The fastest way to get a model running — stack layers with the pipe, compile, train.

library(ggmlR)

model <- ggml_model_sequential() |>
  ggml_layer_dense(128L, activation = "relu",    input_shape = 784L) |>
  ggml_layer_dropout(rate = 0.3) |>
  ggml_layer_dense(10L,  activation = "softmax")

model <- ggml_compile(model,
                      optimizer = "adam",
                      loss      = "categorical_crossentropy",
                      metrics   = "accuracy")

model <- ggml_fit(model, x_train, y_train,
                  epochs           = 10L,
                  batch_size       = 32L,
                  validation_split = 0.1,
                  verbose          = 1L)
# Important: always assign the return value back to model —
# ggml_fit() returns the model with updated weights.

plot(model$history)

ggml_evaluate(model, x_test, y_test)
preds <- ggml_predict(model, x_new)

Available layers (Sequential)

Layer	Function
Dense	`ggml_layer_dense(units, activation)`
Conv1D	`ggml_layer_conv_1d(filters, kernel_size)`
Conv2D	`ggml_layer_conv_2d(filters, kernel_size, padding)`
MaxPooling2D	`ggml_layer_max_pooling_2d(pool_size)`
GlobalAvgPool2D	`ggml_layer_global_average_pooling_2d()`
BatchNorm	`ggml_layer_batch_norm()`
Flatten	`ggml_layer_flatten()`
Dropout	`ggml_layer_dropout(rate)`
Embedding	`ggml_layer_embedding(vocab_size, dim)`
LSTM	`ggml_layer_lstm(units, return_sequences)`
GRU	`ggml_layer_gru(units, return_sequences)`

CNN example (MNIST)

model <- ggml_model_sequential() |>
  ggml_layer_conv_2d(32L, kernel_size = c(3L, 3L), activation = "relu",
                     input_shape = c(28L, 28L, 1L)) |>
  ggml_layer_max_pooling_2d(pool_size = c(2L, 2L)) |>
  ggml_layer_conv_2d(64L, kernel_size = c(3L, 3L), activation = "relu") |>
  ggml_layer_global_average_pooling_2d() |>
  ggml_layer_dense(10L, activation = "softmax")

Functional API

Wire layers into arbitrary graphs — residual connections, multi-input/output, shared weights.

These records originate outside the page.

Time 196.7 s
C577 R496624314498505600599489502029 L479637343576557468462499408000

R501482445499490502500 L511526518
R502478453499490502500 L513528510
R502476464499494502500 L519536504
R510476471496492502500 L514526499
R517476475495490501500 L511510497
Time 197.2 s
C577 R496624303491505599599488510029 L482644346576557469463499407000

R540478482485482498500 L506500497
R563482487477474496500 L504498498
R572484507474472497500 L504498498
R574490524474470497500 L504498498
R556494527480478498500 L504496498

Residual (skip) connection

inp <- ggml_input(shape = 64L)
x   <- inp |> ggml_layer_dense(64L, activation = "relu")
res <- ggml_layer_add(list(inp, x))        # element-wise add
out <- res |> ggml_layer_dense(10L, activation = "softmax")

m <- ggml_model(inputs = inp, outputs = out)
m <- ggml_compile(m, optimizer = "adam", loss = "categorical_crossentropy")
m <- ggml_fit(m, x_train, y_train, epochs = 5L, batch_size = 32L)

Embedding + GRU + skip connection (NLP)

inp <- ggml_input(shape = 30L, dtype = "int32", name = "tokens")
emb <- inp |> ggml_layer_embedding(vocab_size = 500L, dim = 32L)

# Branch A: GRU path
proj_a <- emb |>
  ggml_layer_gru(32L, return_sequences = FALSE) |>
  ggml_layer_dense(32L)

# Branch B: flatten + projection
proj_b <- emb |>
  ggml_layer_flatten() |>
  ggml_layer_dense(32L, activation = "relu") |>
  ggml_layer_dense(32L)

# Residual merge
out <- ggml_layer_add(list(proj_a, proj_b)) |>
  ggml_layer_dropout(rate = 0.3) |>
  ggml_layer_dense(2L, activation = "softmax")

m <- ggml_model(inputs = inp, outputs = out)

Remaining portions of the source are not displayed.